As a manager for Educational Solutions, Yerlis took charge of promoting the Low Emissions Livestock School, which is where the idea of introducing a learning module via WhatsApp was born, along with the character of “Professor Yerlis”.

Professor Yerlis delivering knowledge via WhatsApp

Today, Professor Yerlis serves up advice to more than 600 people on a one-to-one basis. The professor reminds them of topics already covered, and sends summaries of flyers and brochures outlining best practices. WhatsApp also allows Yerlis to reach a wider audience – including literate and non-literate producers – with voice or video messages. Her pupils range from those with a high school diploma to highly-educated teachers and psychologists with small or medium ranches.

Amazonia Connect helps livestock producers understand the importance of avoiding deforestation and how to adopt practices with a lower environmental impact that are still productive.
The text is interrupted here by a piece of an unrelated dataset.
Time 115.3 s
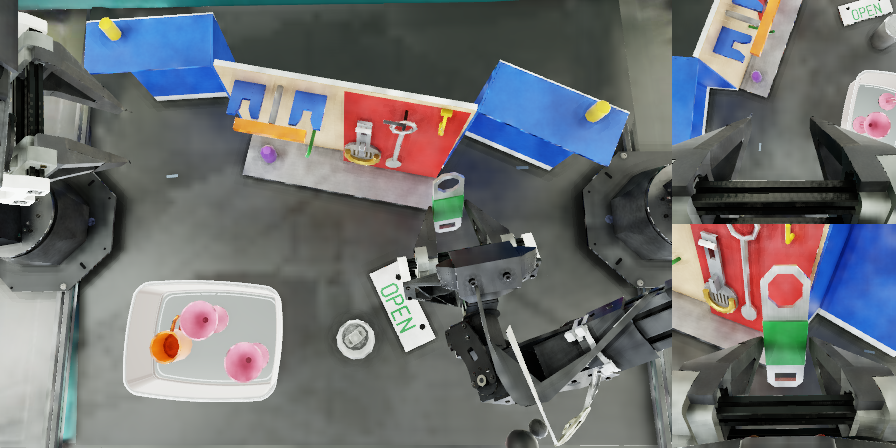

The School of Low Emissions Livestock, available on Solidaridad’s Agrolearning platform, promotes the implementation of silvopastoral systems that integrate grazing areas and trees. 

For her lessons, Professor Yerlis plans and prepares videos and messages that align with special dates or events related to environmental themes. She also aligns her lessons with the field officers, workshops and other interventions with the community. As Professor Yerlis, she plays a caring advisor offering friendly advice to anyone in need of the lessons she offers.

Yerlis is an eager witness to the ways that Amazonia Connect is transforming the lives of small- and medium-scale ranchers. She is thrilled when she receives pictures from the orchards on the producer’s farms, and she is moved by the videos where children support their parents, who can’t read, learn important lessons. 

An opening to continue as ‘la Profesora Yerlis’

Limited connectivity, the lack of digital devices or the skills to use them, have not hindered Yerlis’ work to support field officers and ranchers. The mix of hands-on and virtual training is providing participants with more than just better livestock management practices, but complementary skills that allow them to communicate and follow lessons on their cellphones. 

Yerlis and field officers have also tested traveling tablets. Over the course of three weeks, lead farmers – also known as community promoters – helped to get nine tablets loaded with Agrolearning lessons to remote areas with connectivity issues. 

“We combined this approach with videos sent from my cell phone, explaining step by step how to complete the lessons and how to record evidence of adoption,” Yerlis said. The effort resulted in 45 people completing their courses, among them 29 women. 

“We sent them their diplomas and prepared a graduation event with a cow themed cake and a present: headsets for their cellphones,” said Yerlis. 

Yerlis is a critical link in the transformation occurring in the fields of Caqueta, where producers are traveling a road towards production in harmony with nature. 

“The biggest satisfaction for me is, having been discriminated against for being a mom and for being a woman, and not being able to find a stable job since 2019, that Solidaridad allowed me to be myself. Now my youngest daughter is turning six. I’m a present mother, a professional, and I’m contributing my little grain of sand to education. By doing this I can tell other mothers to try it, that it is possible”.